A bioinformatic analysis of the Duchenne muscular dystrophy gene and associated gene variants across human cancers

The Duchenne muscular dystrophy (DMD) gene and its major translated protein product Dystrophin (Dp427m) have for decades been associated with musculoskeletal function, with specific mutations giving rise to dysfunction in Duchenne and Becker muscular dystrophies. Alterations in the expression of the DMD gene have recently been associated with the development, progression, and survival outcomes of several tumours.

A bioinformatic workflow employing an outcome-based cutpoint selection method was developed. It was implemented to provide a comprehensive approach to examine the association of DMD mRNA expression and survival outcomes across 33 different tumour types and used bulk RNAseq data of primary tumours from the cancer genome atlas project.

Nine of the 33 tumours had significant survival outcomes using Kaplan Meier log-rank statistics and were the focus of further downstream analysis. High DMD expression was significantly associated with poor survival in low grade glioma, thymoma, rectal and kidney cancer. Conversely, low expression of DMD was associated with poor survival in uveal melanoma, pancreatic, lung adenocarcinoma, acute myeloid leukemia, and breast carcinoma.

Univariate Cox proportional hazard modelling was used to calculate DMD hazard ratios. In combination with hazard ratios from other dystrophin associated glycoprotein complex genes, hierarchical clustering was used to identify clusters that may potentially be used as candidate biomarkers for different cancer types and help identify potentially common underlying causal factors in these tumours.
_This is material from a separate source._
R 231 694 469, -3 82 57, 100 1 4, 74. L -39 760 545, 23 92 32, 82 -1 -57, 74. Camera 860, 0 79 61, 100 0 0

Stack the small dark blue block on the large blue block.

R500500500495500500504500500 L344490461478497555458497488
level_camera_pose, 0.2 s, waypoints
The expression of the individual DMD gene products was examined and were also significantly associated with overall survival, with specific patterns of expression likely to have differential biological effects relevant to the pathogenesis of each tumour. The smallest gene product,

Dp40 was expressed across all tumours and most tumours expressed at least one Dp71 isoform. Full length Dp427m was expressed in breast cancer, low grade glioma, lung adenocarcinoma, pancreatic adenocarcinoma, rectal cancer, and uveal melanoma. Low grade glioma had the broadest expression of different DMD gene products and acute myeloid leukemia was restricted to just Dp40 expression.
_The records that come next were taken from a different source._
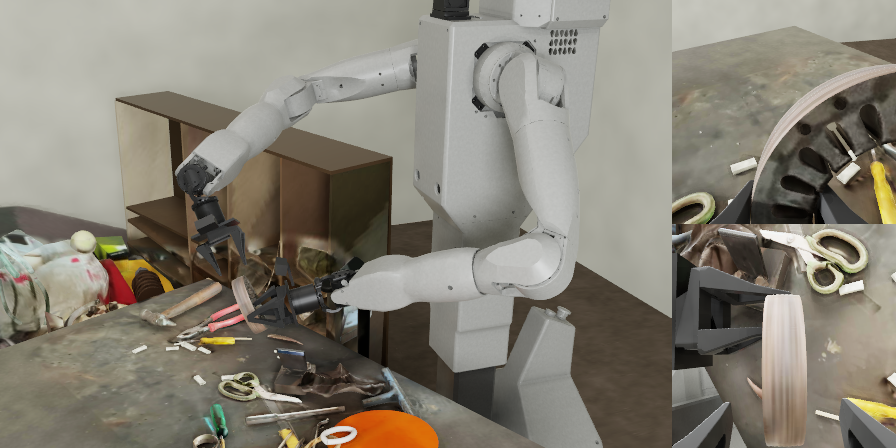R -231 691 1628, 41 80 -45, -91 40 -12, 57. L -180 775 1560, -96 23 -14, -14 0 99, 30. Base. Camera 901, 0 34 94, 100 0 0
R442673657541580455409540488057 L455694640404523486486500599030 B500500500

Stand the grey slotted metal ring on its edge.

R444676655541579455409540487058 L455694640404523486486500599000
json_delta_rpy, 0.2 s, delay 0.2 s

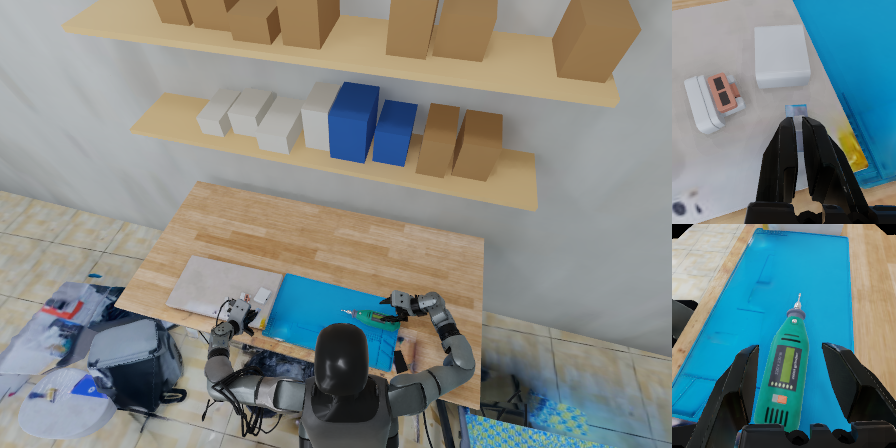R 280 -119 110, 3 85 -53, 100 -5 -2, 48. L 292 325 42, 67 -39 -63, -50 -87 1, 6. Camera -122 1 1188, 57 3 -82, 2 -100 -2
To explore differences between tumours expressing high or low amounts of total DMD RNA, differential gene expression and preliminary pathway analysis identified dysregulated genes with gene ontology biological terms that related to motility and adhesion which is concordant with dystrophin’s known role as a structural/scaffold protein that facilitates cellular interaction of the actin cytoskeleton with the extracellular matrix. However, in some cancers novel terms relating to ion homeostasis (pancreatic and rectal) and chemical/sensory perception (lung) were identified, and the biological significance of this is currently unclear.

Future work will require confirmation of dystrophin protein expression in these tumours with follow-up functional experiments to demonstrate that dysregulated dystrophin is a contributor to individual hallmarks of cancer. DMD gene or protein product expression may have potential utility as an independent prognostic marker which can further stratify patients to identify those with risk of poor survival. This knowledge may ultimately improve risk stratification, patient management and aid our understating of the role dystrophin in these cancers.